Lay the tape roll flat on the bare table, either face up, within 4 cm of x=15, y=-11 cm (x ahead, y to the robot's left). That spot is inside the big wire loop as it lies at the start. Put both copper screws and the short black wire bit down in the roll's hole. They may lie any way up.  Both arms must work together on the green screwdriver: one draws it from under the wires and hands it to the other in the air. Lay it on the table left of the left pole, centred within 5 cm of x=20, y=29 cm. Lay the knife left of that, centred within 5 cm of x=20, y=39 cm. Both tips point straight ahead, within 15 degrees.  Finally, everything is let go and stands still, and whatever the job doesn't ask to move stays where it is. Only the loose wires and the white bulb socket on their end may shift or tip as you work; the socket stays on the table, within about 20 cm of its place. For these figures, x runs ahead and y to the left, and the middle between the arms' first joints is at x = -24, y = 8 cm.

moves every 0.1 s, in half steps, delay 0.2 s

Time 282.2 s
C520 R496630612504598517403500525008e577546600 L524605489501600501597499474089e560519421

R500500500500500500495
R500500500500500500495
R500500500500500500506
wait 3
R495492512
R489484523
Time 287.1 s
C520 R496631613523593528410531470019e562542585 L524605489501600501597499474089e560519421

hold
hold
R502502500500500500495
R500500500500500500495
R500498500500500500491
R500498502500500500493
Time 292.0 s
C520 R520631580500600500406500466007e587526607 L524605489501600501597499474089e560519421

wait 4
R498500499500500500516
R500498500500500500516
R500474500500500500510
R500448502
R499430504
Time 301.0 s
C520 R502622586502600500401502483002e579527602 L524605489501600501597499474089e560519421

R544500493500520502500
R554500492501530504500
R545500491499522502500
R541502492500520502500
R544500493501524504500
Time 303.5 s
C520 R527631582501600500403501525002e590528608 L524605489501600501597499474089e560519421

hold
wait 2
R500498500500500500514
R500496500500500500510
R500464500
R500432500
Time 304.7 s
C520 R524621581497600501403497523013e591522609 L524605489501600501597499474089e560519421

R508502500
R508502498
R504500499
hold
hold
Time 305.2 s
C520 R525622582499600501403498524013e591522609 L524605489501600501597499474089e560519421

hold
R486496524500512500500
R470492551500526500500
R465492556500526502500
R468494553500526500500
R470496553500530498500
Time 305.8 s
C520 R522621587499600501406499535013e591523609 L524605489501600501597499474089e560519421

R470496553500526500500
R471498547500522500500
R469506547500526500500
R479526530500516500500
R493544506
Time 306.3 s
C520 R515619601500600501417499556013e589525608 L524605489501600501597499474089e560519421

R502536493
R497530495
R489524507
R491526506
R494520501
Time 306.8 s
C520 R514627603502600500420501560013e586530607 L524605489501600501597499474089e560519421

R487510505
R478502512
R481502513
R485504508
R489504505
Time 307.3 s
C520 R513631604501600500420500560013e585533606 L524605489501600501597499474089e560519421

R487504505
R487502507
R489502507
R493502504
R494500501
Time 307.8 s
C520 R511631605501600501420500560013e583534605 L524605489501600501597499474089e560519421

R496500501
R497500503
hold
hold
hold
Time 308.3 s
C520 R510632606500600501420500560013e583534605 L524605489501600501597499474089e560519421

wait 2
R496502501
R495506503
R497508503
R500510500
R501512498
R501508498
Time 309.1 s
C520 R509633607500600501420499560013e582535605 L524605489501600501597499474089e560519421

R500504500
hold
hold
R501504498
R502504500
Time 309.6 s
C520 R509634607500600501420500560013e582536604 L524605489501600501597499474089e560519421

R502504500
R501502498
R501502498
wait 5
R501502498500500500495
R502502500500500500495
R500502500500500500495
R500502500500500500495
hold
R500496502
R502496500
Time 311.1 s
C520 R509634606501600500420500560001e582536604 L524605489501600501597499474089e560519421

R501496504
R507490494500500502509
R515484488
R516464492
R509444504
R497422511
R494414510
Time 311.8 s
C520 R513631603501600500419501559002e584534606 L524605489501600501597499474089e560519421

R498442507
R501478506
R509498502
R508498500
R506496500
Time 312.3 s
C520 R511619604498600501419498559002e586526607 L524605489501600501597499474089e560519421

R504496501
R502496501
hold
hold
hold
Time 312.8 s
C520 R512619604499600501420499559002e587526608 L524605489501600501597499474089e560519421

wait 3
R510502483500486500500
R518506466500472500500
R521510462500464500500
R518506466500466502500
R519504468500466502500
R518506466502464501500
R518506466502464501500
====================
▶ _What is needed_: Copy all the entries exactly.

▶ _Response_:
Lay the tape roll flat on the bare table, either face up, within 4 cm of x=15, y=-11 cm (x ahead, y to the robot's left). That spot is inside the big wire loop as it lies at the start. Put both copper screws and the short black wire bit down in the roll's hole. They may lie any way up.  Both arms must work together on the green screwdriver: one draws it from under the wires and hands it to the other in the air. Lay it on the table left of the left pole, centred within 5 cm of x=20, y=29 cm. Lay the knife left of that, centred within 5 cm of x=20, y=39 cm. Both tips point straight ahead, within 15 degrees.  Finally, everything is let go and stands still, and whatever the job doesn't ask to move stays where it is. Only the loose wires and the white bulb socket on their end may shift or tip as you work; the socket stays on the table, within about 20 cm of its place. For these figures, x runs ahead and y to the left, and the middle between the arms' first joints is at x = -24, y = 8 cm.

moves every 0.1 s, in half steps, delay 0.2 s

Time 282.2 s
C520 R496630612504598517403500525008e577546600 L524605489501600501597499474089e560519421

R500500500500500500495
R500500500500500500495
R500500500500500500506
wait 3
R495492512
R489484523
Time 287.1 s
C520 R496631613523593528410531470019e562542585 L524605489501600501597499474089e560519421

hold
hold
R502502500500500500495
R500500500500500500495
R500498500500500500491
R500498502500500500493
Time 292.0 s
C520 R520631580500600500406500466007e587526607 L524605489501600501597499474089e560519421

wait 4
R498500499500500500516
R500498500500500500516
R500474500500500500510
R500448502
R499430504
Time 301.0 s
C520 R502622586502600500401502483002e579527602 L524605489501600501597499474089e560519421

R544500493500520502500
R554500492501530504500
R545500491499522502500
R541502492500520502500
R544500493501524504500
Time 303.5 s
C520 R527631582501600500403501525002e590528608 L524605489501600501597499474089e560519421

hold
wait 2
R500498500500500500514
R500496500500500500510
R500464500
R500432500
Time 304.7 s
C520 R524621581497600501403497523013e591522609 L524605489501600501597499474089e560519421

R508502500
R508502498
R504500499
hold
hold
Time 305.2 s
C520 R525622582499600501403498524013e591522609 L524605489501600501597499474089e560519421

hold
R486496524500512500500
R470492551500526500500
R465492556500526502500
R468494553500526500500
R470496553500530498500
Time 305.8 s
C520 R522621587499600501406499535013e591523609 L524605489501600501597499474089e560519421

R470496553500526500500
R471498547500522500500
R469506547500526500500
R479526530500516500500
R493544506
Time 306.3 s
C520 R515619601500600501417499556013e589525608 L524605489501600501597499474089e560519421

R502536493
R497530495
R489524507
R491526506
R494520501
Time 306.8 s
C520 R514627603502600500420501560013e586530607 L524605489501600501597499474089e560519421

R487510505
R478502512
R481502513
R485504508
R489504505
Time 307.3 s
C520 R513631604501600500420500560013e585533606 L524605489501600501597499474089e560519421

R487504505
R487502507
R489502507
R493502504
R494500501
Time 307.8 s
C520 R511631605501600501420500560013e583534605 L524605489501600501597499474089e560519421

R496500501
R497500503
hold
hold
hold
Time 308.3 s
C520 R510632606500600501420500560013e583534605 L524605489501600501597499474089e560519421

wait 2
R496502501
R495506503
R497508503
R500510500
R501512498
R501508498
Time 309.1 s
C520 R509633607500600501420499560013e582535605 L524605489501600501597499474089e560519421

R500504500
hold
hold
R501504498
R502504500
Time 309.6 s
C520 R509634607500600501420500560013e582536604 L524605489501600501597499474089e560519421

R502504500
R501502498
R501502498
wait 5
R501502498500500500495
R502502500500500500495
R500502500500500500495
R500502500500500500495
hold
R500496502
R502496500
Time 311.1 s
C520 R509634606501600500420500560001e582536604 L524605489501600501597499474089e560519421

R501496504
R507490494500500502509
R515484488
R516464492
R509444504
R497422511
R494414510
Time 311.8 s
C520 R513631603501600500419501559002e584534606 L524605489501600501597499474089e560519421

R498442507
R501478506
R509498502
R508498500
R506496500
Time 312.3 s
C520 R511619604498600501419498559002e586526607 L524605489501600501597499474089e560519421

R504496501
R502496501
hold
hold
hold
Time 312.8 s
C520 R512619604499600501420499559002e587526608 L524605489501600501597499474089e560519421

wait 3
R510502483500486500500
R518506466500472500500
R521510462500464500500
R518506466500466502500
R519504468500466502500
R518506466502464501500
R518506466502464501500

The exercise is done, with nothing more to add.